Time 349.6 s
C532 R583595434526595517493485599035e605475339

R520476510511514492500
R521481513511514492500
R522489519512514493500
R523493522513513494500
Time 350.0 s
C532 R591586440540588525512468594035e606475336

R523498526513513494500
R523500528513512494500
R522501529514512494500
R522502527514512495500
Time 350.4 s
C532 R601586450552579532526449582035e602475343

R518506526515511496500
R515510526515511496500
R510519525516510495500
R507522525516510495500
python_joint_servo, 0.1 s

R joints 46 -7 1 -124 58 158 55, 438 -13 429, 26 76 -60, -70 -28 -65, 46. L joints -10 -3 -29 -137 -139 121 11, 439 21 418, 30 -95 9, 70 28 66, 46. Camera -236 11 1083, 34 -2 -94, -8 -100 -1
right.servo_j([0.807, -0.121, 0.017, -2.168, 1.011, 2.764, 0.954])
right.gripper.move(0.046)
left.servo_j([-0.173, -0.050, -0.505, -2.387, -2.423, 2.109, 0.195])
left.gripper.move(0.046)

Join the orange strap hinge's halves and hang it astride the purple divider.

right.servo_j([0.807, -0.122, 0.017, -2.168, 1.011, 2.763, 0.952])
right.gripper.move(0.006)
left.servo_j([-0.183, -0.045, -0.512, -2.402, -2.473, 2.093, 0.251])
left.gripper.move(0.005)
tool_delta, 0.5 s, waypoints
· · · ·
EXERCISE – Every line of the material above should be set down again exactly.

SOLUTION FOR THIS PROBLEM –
Time 349.6 s
C532 R583595434526595517493485599035e605475339

R520476510511514492500
R521481513511514492500
R522489519512514493500
R523493522513513494500
Time 350.0 s
C532 R591586440540588525512468594035e606475336

R523498526513513494500
R523500528513512494500
R522501529514512494500
R522502527514512495500
Time 350.4 s
C532 R601586450552579532526449582035e602475343

R518506526515511496500
R515510526515511496500
R510519525516510495500
R507522525516510495500
python_joint_servo, 0.1 s

R joints 46 -7 1 -124 58 158 55, 438 -13 429, 26 76 -60, -70 -28 -65, 46. L joints -10 -3 -29 -137 -139 121 11, 439 21 418, 30 -95 9, 70 28 66, 46. Camera -236 11 1083, 34 -2 -94, -8 -100 -1
right.servo_j([0.807, -0.121, 0.017, -2.168, 1.011, 2.764, 0.954])
right.gripper.move(0.046)
left.servo_j([-0.173, -0.050, -0.505, -2.387, -2.423, 2.109, 0.195])
left.gripper.move(0.046)

Join the orange strap hinge's halves and hang it astride the purple divider.

right.servo_j([0.807, -0.122, 0.017, -2.168, 1.011, 2.763, 0.952])
right.gripper.move(0.006)
left.servo_j([-0.183, -0.045, -0.512, -2.402, -2.473, 2.093, 0.251])
left.gripper.move(0.005)
tool_delta, 0.5 s, waypoints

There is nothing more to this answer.